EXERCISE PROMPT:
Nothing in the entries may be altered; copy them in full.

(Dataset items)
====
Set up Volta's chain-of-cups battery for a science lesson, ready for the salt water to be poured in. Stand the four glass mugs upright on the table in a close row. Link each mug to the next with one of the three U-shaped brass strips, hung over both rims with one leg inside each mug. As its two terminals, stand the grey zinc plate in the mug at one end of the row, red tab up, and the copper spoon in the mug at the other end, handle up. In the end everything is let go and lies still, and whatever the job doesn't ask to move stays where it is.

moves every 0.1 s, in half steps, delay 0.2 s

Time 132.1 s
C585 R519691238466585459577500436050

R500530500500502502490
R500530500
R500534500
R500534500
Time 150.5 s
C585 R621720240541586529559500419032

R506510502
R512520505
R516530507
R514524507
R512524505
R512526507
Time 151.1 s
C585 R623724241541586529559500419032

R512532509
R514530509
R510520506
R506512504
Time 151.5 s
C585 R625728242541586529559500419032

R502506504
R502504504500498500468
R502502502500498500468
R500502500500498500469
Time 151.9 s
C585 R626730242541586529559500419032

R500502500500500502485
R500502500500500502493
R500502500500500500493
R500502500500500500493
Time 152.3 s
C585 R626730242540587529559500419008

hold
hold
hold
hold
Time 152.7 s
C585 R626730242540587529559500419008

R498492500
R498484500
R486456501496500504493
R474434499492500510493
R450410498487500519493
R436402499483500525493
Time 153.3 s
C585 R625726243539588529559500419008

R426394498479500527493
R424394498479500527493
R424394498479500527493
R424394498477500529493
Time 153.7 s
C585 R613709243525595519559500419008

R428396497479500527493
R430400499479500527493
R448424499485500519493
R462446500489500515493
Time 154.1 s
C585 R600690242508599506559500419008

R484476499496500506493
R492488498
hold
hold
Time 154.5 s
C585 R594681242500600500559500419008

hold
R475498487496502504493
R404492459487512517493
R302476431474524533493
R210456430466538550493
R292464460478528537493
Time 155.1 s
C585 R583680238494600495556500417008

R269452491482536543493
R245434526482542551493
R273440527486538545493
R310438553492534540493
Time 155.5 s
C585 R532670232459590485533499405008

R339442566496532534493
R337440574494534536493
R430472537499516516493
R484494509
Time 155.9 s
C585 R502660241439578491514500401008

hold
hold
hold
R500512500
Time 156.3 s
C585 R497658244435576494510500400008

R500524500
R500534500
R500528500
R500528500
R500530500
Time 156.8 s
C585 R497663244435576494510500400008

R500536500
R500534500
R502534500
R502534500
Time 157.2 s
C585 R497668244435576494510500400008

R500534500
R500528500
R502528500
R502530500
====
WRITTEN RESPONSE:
Set up Volta's chain-of-cups battery for a science lesson, ready for the salt water to be poured in. Stand the four glass mugs upright on the table in a close row. Link each mug to the next with one of the three U-shaped brass strips, hung over both rims with one leg inside each mug. As its two terminals, stand the grey zinc plate in the mug at one end of the row, red tab up, and the copper spoon in the mug at the other end, handle up. In the end everything is let go and lies still, and whatever the job doesn't ask to move stays where it is.

moves every 0.1 s, in half steps, delay 0.2 s

Time 132.1 s
C585 R519691238466585459577500436050

R500530500500502502490
R500530500
R500534500
R500534500
Time 150.5 s
C585 R621720240541586529559500419032

R506510502
R512520505
R516530507
R514524507
R512524505
R512526507
Time 151.1 s
C585 R623724241541586529559500419032

R512532509
R514530509
R510520506
R506512504
Time 151.5 s
C585 R625728242541586529559500419032

R502506504
R502504504500498500468
R502502502500498500468
R500502500500498500469
Time 151.9 s
C585 R626730242541586529559500419032

R500502500500500502485
R500502500500500502493
R500502500500500500493
R500502500500500500493
Time 152.3 s
C585 R626730242540587529559500419008

hold
hold
hold
hold
Time 152.7 s
C585 R626730242540587529559500419008

R498492500
R498484500
R486456501496500504493
R474434499492500510493
R450410498487500519493
R436402499483500525493
Time 153.3 s
C585 R625726243539588529559500419008

R426394498479500527493
R424394498479500527493
R424394498479500527493
R424394498477500529493
Time 153.7 s
C585 R613709243525595519559500419008

R428396497479500527493
R430400499479500527493
R448424499485500519493
R462446500489500515493
Time 154.1 s
C585 R600690242508599506559500419008

R484476499496500506493
R492488498
hold
hold
Time 154.5 s
C585 R594681242500600500559500419008

hold
R475498487496502504493
R404492459487512517493
R302476431474524533493
R210456430466538550493
R292464460478528537493
Time 155.1 s
C585 R583680238494600495556500417008

R269452491482536543493
R245434526482542551493
R273440527486538545493
R310438553492534540493
Time 155.5 s
C585 R532670232459590485533499405008

R339442566496532534493
R337440574494534536493
R430472537499516516493
R484494509
Time 155.9 s
C585 R502660241439578491514500401008

hold
hold
hold
R500512500
Time 156.3 s
C585 R497658244435576494510500400008

R500524500
R500534500
R500528500
R500528500
R500530500
Time 156.8 s
C585 R497663244435576494510500400008

R500536500
R500534500
R502534500
R502534500
Time 157.2 s
C585 R497668244435576494510500400008

R500534500
R500528500
R502528500
R502530500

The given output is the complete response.